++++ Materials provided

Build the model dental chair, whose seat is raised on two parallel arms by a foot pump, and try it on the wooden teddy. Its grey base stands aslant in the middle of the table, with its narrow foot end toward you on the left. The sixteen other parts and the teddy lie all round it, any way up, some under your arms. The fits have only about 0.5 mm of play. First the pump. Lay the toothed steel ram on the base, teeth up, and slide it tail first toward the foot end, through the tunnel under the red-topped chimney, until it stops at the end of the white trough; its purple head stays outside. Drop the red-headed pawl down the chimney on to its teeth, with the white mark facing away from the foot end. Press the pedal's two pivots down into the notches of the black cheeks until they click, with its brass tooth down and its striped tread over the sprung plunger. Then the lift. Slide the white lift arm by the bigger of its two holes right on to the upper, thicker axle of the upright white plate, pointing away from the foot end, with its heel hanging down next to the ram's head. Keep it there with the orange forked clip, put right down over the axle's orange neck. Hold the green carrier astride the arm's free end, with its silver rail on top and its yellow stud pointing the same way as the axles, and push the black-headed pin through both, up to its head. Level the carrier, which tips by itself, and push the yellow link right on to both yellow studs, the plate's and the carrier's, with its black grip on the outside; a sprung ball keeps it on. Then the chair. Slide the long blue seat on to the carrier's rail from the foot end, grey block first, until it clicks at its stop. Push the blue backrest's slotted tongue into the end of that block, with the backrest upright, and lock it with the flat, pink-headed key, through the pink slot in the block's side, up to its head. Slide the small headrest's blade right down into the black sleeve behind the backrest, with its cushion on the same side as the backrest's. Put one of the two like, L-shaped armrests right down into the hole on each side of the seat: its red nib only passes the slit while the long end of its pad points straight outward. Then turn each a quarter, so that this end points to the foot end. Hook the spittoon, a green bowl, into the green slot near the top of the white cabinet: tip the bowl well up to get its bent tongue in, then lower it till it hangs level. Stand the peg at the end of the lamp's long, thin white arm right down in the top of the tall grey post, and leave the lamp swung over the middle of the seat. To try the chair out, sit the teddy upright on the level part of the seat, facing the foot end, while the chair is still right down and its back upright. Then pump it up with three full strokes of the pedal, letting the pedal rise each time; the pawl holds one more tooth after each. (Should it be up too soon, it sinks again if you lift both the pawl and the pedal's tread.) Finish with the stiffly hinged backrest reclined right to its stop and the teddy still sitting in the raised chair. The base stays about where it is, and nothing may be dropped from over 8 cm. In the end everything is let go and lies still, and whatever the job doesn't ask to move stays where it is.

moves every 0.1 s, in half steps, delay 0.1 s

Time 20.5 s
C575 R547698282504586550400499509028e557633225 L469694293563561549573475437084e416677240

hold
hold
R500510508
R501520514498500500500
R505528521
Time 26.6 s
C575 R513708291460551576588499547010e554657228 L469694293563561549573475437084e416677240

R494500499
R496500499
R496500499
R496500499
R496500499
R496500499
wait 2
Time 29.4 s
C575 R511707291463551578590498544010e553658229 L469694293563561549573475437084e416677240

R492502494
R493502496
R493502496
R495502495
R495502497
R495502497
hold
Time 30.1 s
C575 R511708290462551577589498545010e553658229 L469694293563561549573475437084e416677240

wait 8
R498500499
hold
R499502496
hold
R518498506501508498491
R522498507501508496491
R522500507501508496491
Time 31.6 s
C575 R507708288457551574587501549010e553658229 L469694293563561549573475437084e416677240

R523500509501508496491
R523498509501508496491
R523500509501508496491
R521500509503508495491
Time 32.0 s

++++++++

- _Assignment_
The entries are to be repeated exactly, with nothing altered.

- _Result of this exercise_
Build the model dental chair, whose seat is raised on two parallel arms by a foot pump, and try it on the wooden teddy. Its grey base stands aslant in the middle of the table, with its narrow foot end toward you on the left. The sixteen other parts and the teddy lie all round it, any way up, some under your arms. The fits have only about 0.5 mm of play. First the pump. Lay the toothed steel ram on the base, teeth up, and slide it tail first toward the foot end, through the tunnel under the red-topped chimney, until it stops at the end of the white trough; its purple head stays outside. Drop the red-headed pawl down the chimney on to its teeth, with the white mark facing away from the foot end. Press the pedal's two pivots down into the notches of the black cheeks until they click, with its brass tooth down and its striped tread over the sprung plunger. Then the lift. Slide the white lift arm by the bigger of its two holes right on to the upper, thicker axle of the upright white plate, pointing away from the foot end, with its heel hanging down next to the ram's head. Keep it there with the orange forked clip, put right down over the axle's orange neck. Hold the green carrier astride the arm's free end, with its silver rail on top and its yellow stud pointing the same way as the axles, and push the black-headed pin through both, up to its head. Level the carrier, which tips by itself, and push the yellow link right on to both yellow studs, the plate's and the carrier's, with its black grip on the outside; a sprung ball keeps it on. Then the chair. Slide the long blue seat on to the carrier's rail from the foot end, grey block first, until it clicks at its stop. Push the blue backrest's slotted tongue into the end of that block, with the backrest upright, and lock it with the flat, pink-headed key, through the pink slot in the block's side, up to its head. Slide the small headrest's blade right down into the black sleeve behind the backrest, with its cushion on the same side as the backrest's. Put one of the two like, L-shaped armrests right down into the hole on each side of the seat: its red nib only passes the slit while the long end of its pad points straight outward. Then turn each a quarter, so that this end points to the foot end. Hook the spittoon, a green bowl, into the green slot near the top of the white cabinet: tip the bowl well up to get its bent tongue in, then lower it till it hangs level. Stand the peg at the end of the lamp's long, thin white arm right down in the top of the tall grey post, and leave the lamp swung over the middle of the seat. To try the chair out, sit the teddy upright on the level part of the seat, facing the foot end, while the chair is still right down and its back upright. Then pump it up with three full strokes of the pedal, letting the pedal rise each time; the pawl holds one more tooth after each. (Should it be up too soon, it sinks again if you lift both the pawl and the pedal's tread.) Finish with the stiffly hinged backrest reclined right to its stop and the teddy still sitting in the raised chair. The base stays about where it is, and nothing may be dropped from over 8 cm. In the end everything is let go and lies still, and whatever the job doesn't ask to move stays where it is.

moves every 0.1 s, in half steps, delay 0.1 s

Time 20.5 s
C575 R547698282504586550400499509028e557633225 L469694293563561549573475437084e416677240

hold
hold
R500510508
R501520514498500500500
R505528521
Time 26.6 s
C575 R513708291460551576588499547010e554657228 L469694293563561549573475437084e416677240

R494500499
R496500499
R496500499
R496500499
R496500499
R496500499
wait 2
Time 29.4 s
C575 R511707291463551578590498544010e553658229 L469694293563561549573475437084e416677240

R492502494
R493502496
R493502496
R495502495
R495502497
R495502497
hold
Time 30.1 s
C575 R511708290462551577589498545010e553658229 L469694293563561549573475437084e416677240

wait 8
R498500499
hold
R499502496
hold
R518498506501508498491
R522498507501508496491
R522500507501508496491
Time 31.6 s
C575 R507708288457551574587501549010e553658229 L469694293563561549573475437084e416677240

R523500509501508496491
R523498509501508496491
R523500509501508496491
R521500509503508495491
Time 32.0 s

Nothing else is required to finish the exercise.